While they waited, the people moved on. They didn’t see this nasty nationalism. They didn’t see a cosying-up to business and personal deals. They didn’t see a government bending the knee to London demands. Instead they had their council tax frozen, nurses and firemen paid their pay rises, old folk given free care and travel, no forced public sector redundancies, prescriptions paid for when they hit £8 in England and ministers only too willing to tell a Tory government where to get off.
When they bothered to look, they found on the other side duffers with red rose badges opposing simple social measures like a minimum alcohol price. In the indyref they saw their representatives grinning beside Tory ministers and triumphantly announcing the pound wasn’t Scotland’s. They heard their Scotland talked down and belittled. They might not believe in independence but they did believe in Scotland. And they thought Labour did too. But any party that preferred any government in London to one in Scotland was betraying their roots.
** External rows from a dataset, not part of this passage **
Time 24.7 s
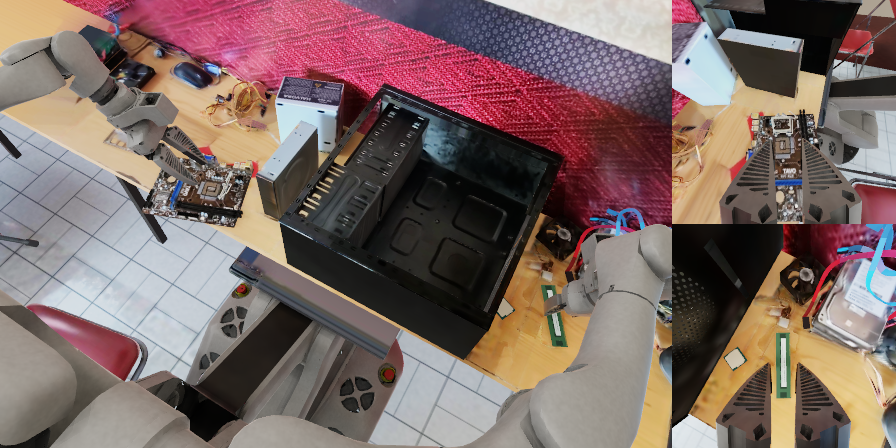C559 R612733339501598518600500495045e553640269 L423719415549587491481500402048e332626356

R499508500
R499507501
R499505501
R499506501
I said recently that Labour had resorted to deceit and misinformation of a kind I hadn’t seen. It is now on an industrial scale. Even the attempt to refine the Vote SNP, Get Tories message resulted in an untruth – that “the largest party gets to form the government – FACT!”
It is endemic. It is unstoppable. I wonder if the SNP momentum might not be the same, as Labour constantly try to outbid the Nats and in doing so, play into their hands.
There was a time when Labour could have just thrown in the towel and declared that Sturgeon can have everything and anything she wants short of independence. But in a general election that won’t wash in England where Labour have successfully stoked up anti Scottish resentment but presenting their incoherent plans as a form of Devo Max and have never killed the myth that England subsidises us.
They are left with one hope – that hatred of the Tories turns back the doubters. After all voting for Labour in Scotland has always stopped us getting a Tory-led government, hasn’t it? That is, except in 79, 83, 87, 92 and 2010!
It looks now as if Scots realise that the way to get a strong Scottish voice and progressive policies is to vote SNP regardless – and why not? Labour are falling over themselves to appease them already and we haven’t even voted yet.